The Creative Commons licence we use (Attribution - Non-Commercial - Share-Alike 2.0 England and Wales) stipulates that users cannot "subject the Work to any derogatory treatment as defined in the Copyright, Designs and Patents Act 1988". The Act in question defines derogatory treatment in this way: "The treatment of a work is derogatory if it amounts to distortion or mutilation of the work or is otherwise prejudicial to the honour or reputation of the author or director." So any adaptation of the material which is likely to damage the honour or reputation of the creator is not allowed.
If I find someone is distributing the material without abiding by the licence, what can I do?
While the OpenSpires project and legal services within the University will be happy to advise you on this kind of issue (and indeed we would advise you to contact us in the first event), we cannot take action ourselves, as the material is not ours. However since the adoption of laws such as the Digital Millennium Copyright Act in the US and the E-Commerce Directive in the EU, most providers of hosting on the web have a systematic and documented 'takedown' process which a copyright owner can use to complain about misuse of their material. Generally these processes will involve immediate removal of the material from distribution by the hosting provider, followed by a possibility of appeal by the person who uploaded the material.
Can other people use my material to make money?
No. The licence we use to distribute your material forbids commercial reuse (see next question).
What licence will OpenSpires use on their content?
We specify that the material cannot be used commercially, that it can be adapted and translated, but that all versions of the work must also be open content when redistributed. In short form, this is called a "Creative Commons UK: England & Wales Attribution-Non-Commercial-Share Alike 2.0 licence".
What am I giving to the University by signing this form?
You are giving a licence to use and distribute your copyright material.
Does this mean that the University will own the ideas in the material?
No, you are not giving away the ideas embodied in the material.
Can I still publish this material myself?
Contributors often ask if – having contributed a recording of a talk or lecture – they are still able to use and publish that material themselves or via a third party publisher. The answer is generally ‘yes’. The Podcast Contribution Form grants the University rights to distribute your material to others, but does not grant those rights exclusively. It is still your material and you can do with it nearly everything you could before. The only slight restriction to this is that – having given the University the right to distribute – you can no longer exclusively grant that right to someone else.
Do I lose all my rights over this material by licensing it to the University?
No. You only lose the ability to exclusively license the material to someone else, as you will have already granted the University a licence. Non-exclusive licensing to third parties is still possible.
Why do these agreements talk about warranties and liability? Am I at risk?

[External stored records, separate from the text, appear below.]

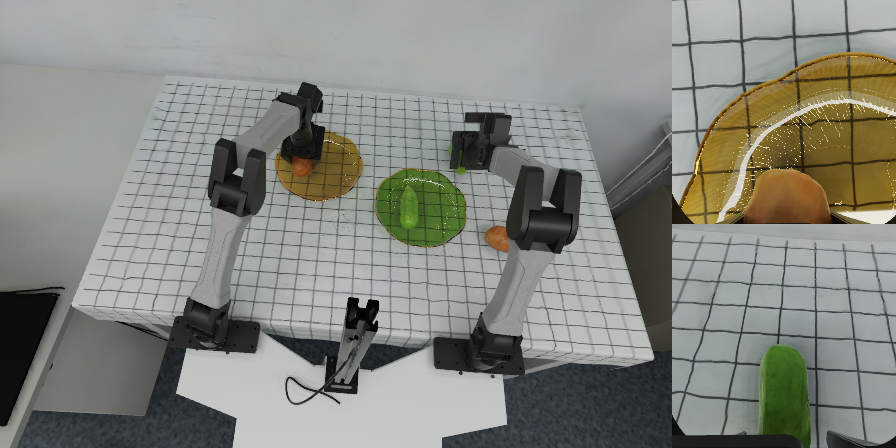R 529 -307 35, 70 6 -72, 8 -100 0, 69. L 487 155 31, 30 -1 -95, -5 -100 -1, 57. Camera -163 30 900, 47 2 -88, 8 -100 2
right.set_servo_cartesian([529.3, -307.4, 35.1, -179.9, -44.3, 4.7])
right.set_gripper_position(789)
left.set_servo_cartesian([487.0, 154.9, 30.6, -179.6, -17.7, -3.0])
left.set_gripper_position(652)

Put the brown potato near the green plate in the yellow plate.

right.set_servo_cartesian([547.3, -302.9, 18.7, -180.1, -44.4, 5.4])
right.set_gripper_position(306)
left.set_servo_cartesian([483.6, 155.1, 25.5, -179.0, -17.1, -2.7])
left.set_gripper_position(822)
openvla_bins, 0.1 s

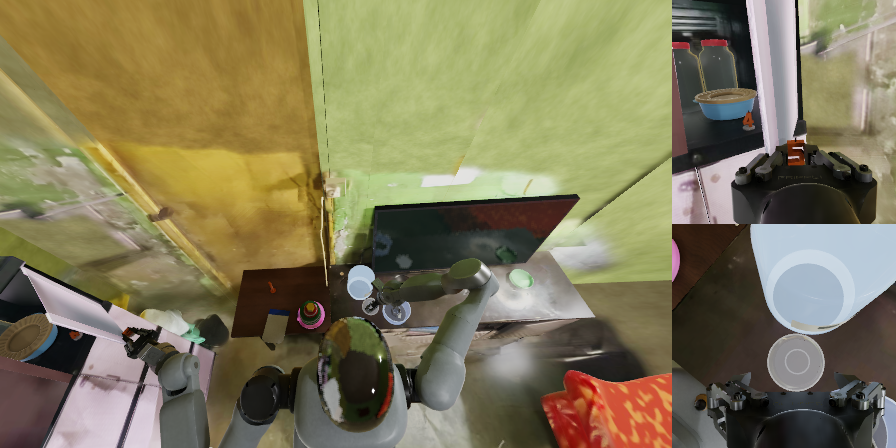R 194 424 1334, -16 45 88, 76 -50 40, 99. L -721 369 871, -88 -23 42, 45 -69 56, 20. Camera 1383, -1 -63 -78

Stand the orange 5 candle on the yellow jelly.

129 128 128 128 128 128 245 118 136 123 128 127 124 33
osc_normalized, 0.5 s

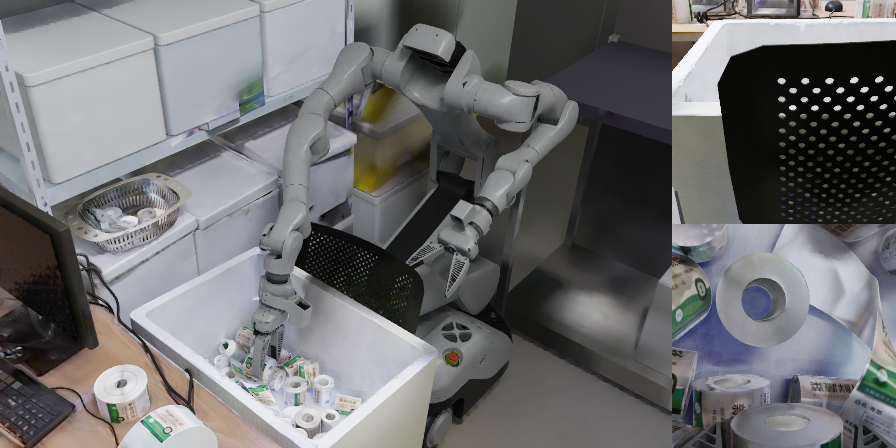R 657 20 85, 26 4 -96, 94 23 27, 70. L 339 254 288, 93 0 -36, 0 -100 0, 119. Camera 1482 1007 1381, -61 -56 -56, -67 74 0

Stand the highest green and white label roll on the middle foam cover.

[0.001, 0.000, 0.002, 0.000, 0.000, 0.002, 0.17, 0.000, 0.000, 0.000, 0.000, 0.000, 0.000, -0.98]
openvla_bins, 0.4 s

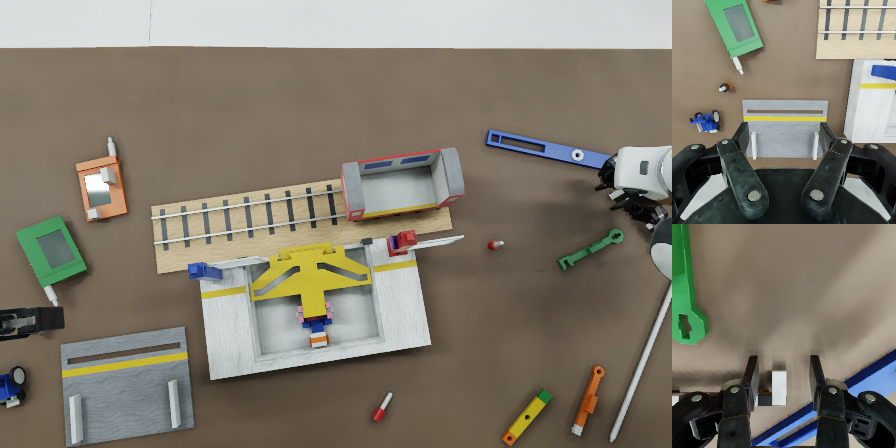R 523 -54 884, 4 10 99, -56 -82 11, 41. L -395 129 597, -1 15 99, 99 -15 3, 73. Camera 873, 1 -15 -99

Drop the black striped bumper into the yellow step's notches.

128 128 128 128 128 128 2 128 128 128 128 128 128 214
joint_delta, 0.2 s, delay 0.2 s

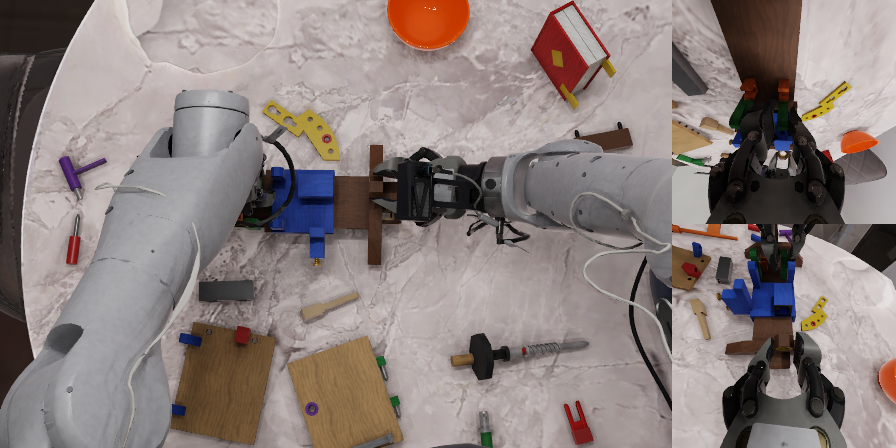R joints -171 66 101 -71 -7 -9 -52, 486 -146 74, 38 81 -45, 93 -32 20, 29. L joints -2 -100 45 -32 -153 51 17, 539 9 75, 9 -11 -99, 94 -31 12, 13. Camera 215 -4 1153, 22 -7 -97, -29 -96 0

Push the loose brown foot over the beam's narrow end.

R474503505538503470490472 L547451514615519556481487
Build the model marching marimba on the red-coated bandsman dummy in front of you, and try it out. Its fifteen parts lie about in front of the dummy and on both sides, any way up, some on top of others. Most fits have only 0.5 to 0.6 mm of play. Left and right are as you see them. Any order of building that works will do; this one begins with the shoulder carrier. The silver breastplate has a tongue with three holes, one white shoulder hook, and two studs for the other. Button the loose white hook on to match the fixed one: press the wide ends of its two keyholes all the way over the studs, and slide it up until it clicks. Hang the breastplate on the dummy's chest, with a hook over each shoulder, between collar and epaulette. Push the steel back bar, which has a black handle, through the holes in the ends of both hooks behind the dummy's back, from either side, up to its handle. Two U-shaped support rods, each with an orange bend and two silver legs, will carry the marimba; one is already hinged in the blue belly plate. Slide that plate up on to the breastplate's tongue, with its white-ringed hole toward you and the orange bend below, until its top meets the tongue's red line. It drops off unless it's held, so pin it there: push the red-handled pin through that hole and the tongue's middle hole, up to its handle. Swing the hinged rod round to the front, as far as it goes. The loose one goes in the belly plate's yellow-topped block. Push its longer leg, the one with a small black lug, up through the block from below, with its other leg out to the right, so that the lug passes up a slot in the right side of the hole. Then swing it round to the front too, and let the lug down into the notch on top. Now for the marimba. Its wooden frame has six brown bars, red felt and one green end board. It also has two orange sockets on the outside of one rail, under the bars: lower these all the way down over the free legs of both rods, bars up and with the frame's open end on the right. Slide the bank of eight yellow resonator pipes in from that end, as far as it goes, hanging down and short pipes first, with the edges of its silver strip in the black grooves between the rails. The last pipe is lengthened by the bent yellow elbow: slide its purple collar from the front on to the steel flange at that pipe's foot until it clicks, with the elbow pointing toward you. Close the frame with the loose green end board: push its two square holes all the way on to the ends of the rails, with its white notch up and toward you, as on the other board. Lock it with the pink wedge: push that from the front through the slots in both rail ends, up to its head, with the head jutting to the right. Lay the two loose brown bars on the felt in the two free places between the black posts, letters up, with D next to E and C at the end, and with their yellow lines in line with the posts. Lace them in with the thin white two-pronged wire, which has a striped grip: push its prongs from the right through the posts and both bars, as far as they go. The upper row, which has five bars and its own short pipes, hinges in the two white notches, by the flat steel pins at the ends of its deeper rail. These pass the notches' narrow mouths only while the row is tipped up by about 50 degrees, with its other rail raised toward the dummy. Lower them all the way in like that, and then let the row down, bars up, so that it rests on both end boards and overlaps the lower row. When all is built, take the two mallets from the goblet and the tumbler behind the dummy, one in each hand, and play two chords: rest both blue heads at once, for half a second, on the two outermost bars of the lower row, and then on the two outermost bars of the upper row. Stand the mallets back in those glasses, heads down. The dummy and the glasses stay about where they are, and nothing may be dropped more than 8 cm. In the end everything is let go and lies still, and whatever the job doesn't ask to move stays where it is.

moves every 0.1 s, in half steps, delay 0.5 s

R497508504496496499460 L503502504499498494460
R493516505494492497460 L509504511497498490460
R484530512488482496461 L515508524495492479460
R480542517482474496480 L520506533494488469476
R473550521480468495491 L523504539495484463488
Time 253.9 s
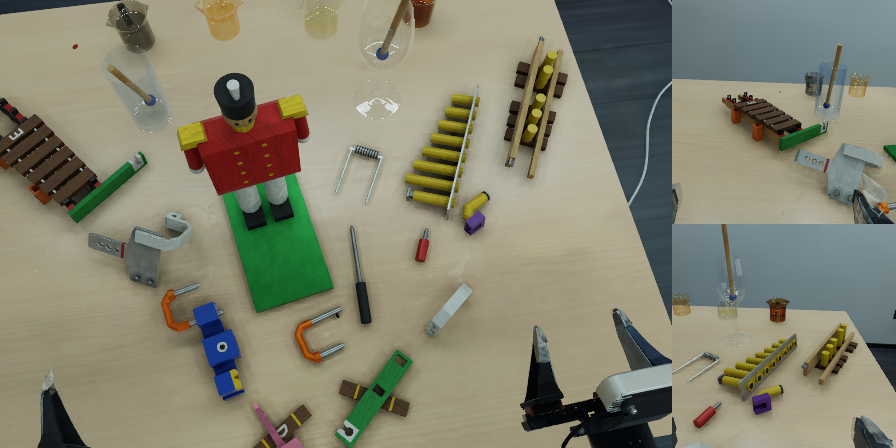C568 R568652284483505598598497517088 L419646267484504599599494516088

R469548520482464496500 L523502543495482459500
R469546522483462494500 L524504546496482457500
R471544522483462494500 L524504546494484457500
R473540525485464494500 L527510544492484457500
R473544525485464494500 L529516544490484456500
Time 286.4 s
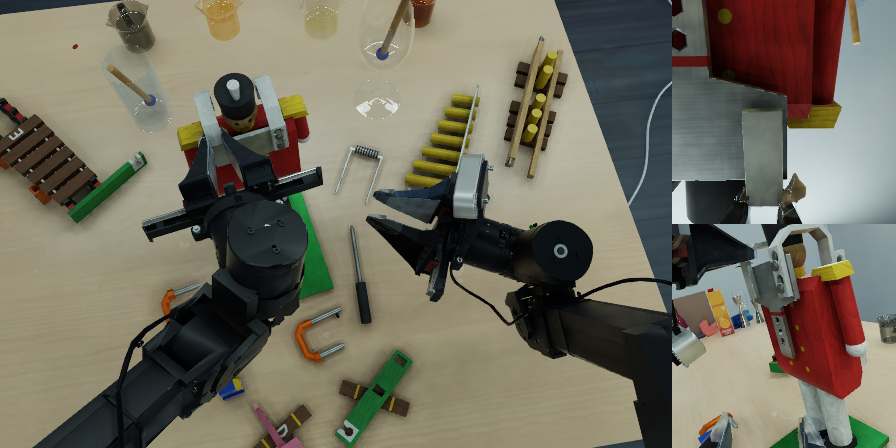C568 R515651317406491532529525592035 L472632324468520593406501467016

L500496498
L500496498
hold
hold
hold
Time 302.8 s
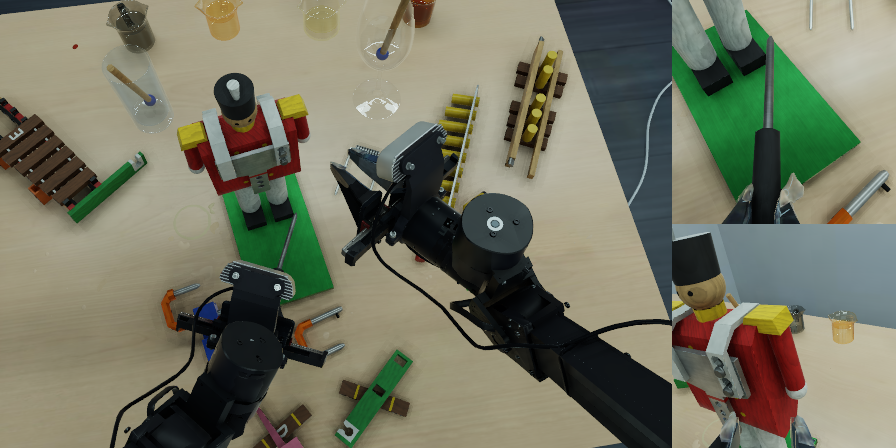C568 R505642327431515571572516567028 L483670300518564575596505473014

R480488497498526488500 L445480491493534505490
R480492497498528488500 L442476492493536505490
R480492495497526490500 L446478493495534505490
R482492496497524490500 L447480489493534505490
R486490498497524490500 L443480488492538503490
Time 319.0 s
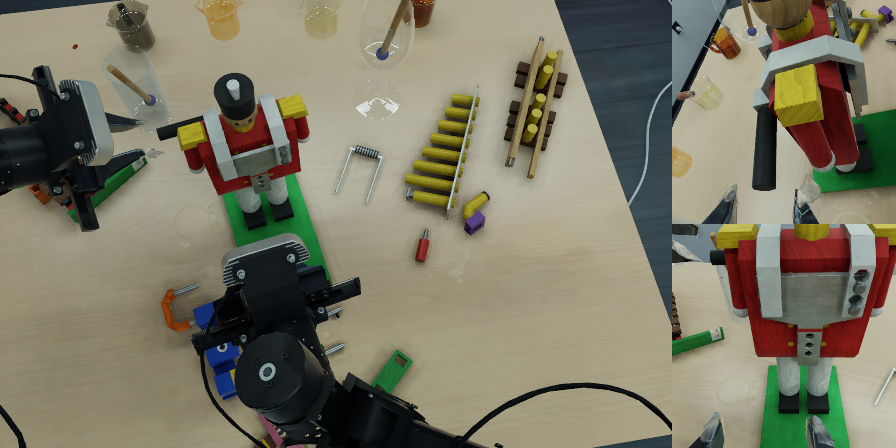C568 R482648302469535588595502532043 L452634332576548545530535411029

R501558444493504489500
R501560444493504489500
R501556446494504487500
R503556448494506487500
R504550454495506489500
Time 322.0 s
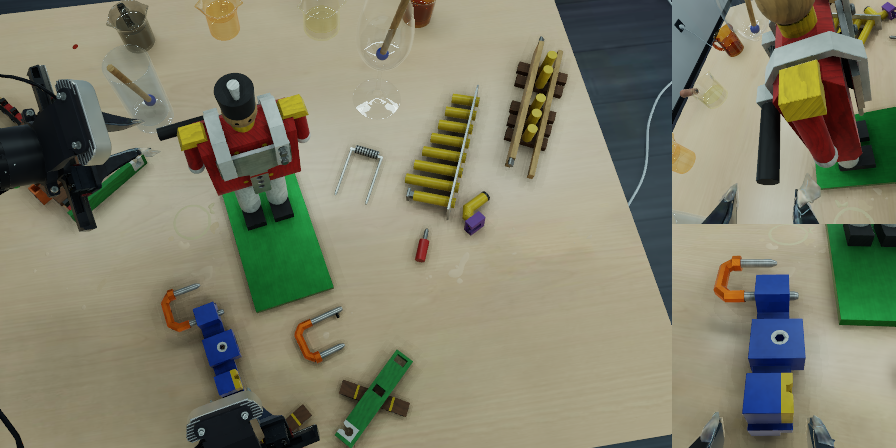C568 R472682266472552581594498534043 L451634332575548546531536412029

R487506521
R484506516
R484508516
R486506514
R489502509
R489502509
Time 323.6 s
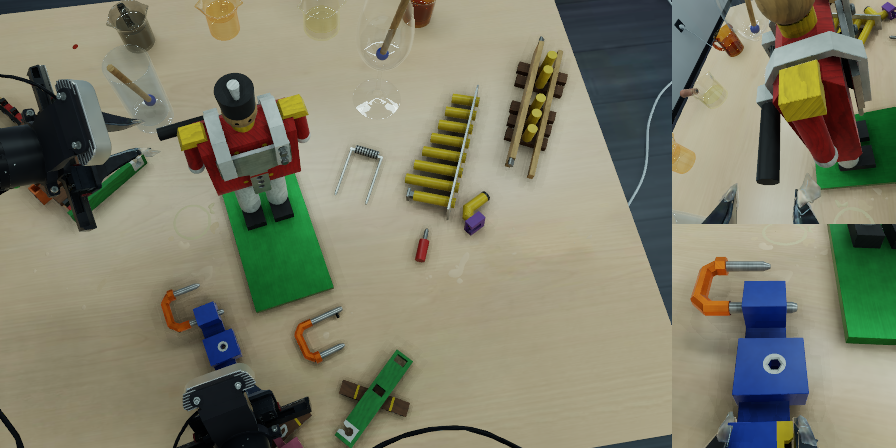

There are various legal problems that might arise from the release of material. If your material contains substantial portions of someone else's material (for example video clips or images in slides) then that person might rightfully try to claim recompense from the University for copyright infringement. There are also potential problems relating to defamation, incitement to racial hatred, pornographic content etc As the person who knows your material the best, the University seeks assurances from you that the material is your own and not defamatory etc in order to minimise the risk associated with publishing the material. By providing these assurances you are potentially at legal risk if the information you give is inaccurate. The OpenSpires project takes the view that we would far rather avoid any legal risk for the University or the contributor by avoiding any potentially infringing or illegal material. OpenSpires staff will try to help identify any potential problems. If you have any doubts about the content of your material, then it is best that you do not contribute it.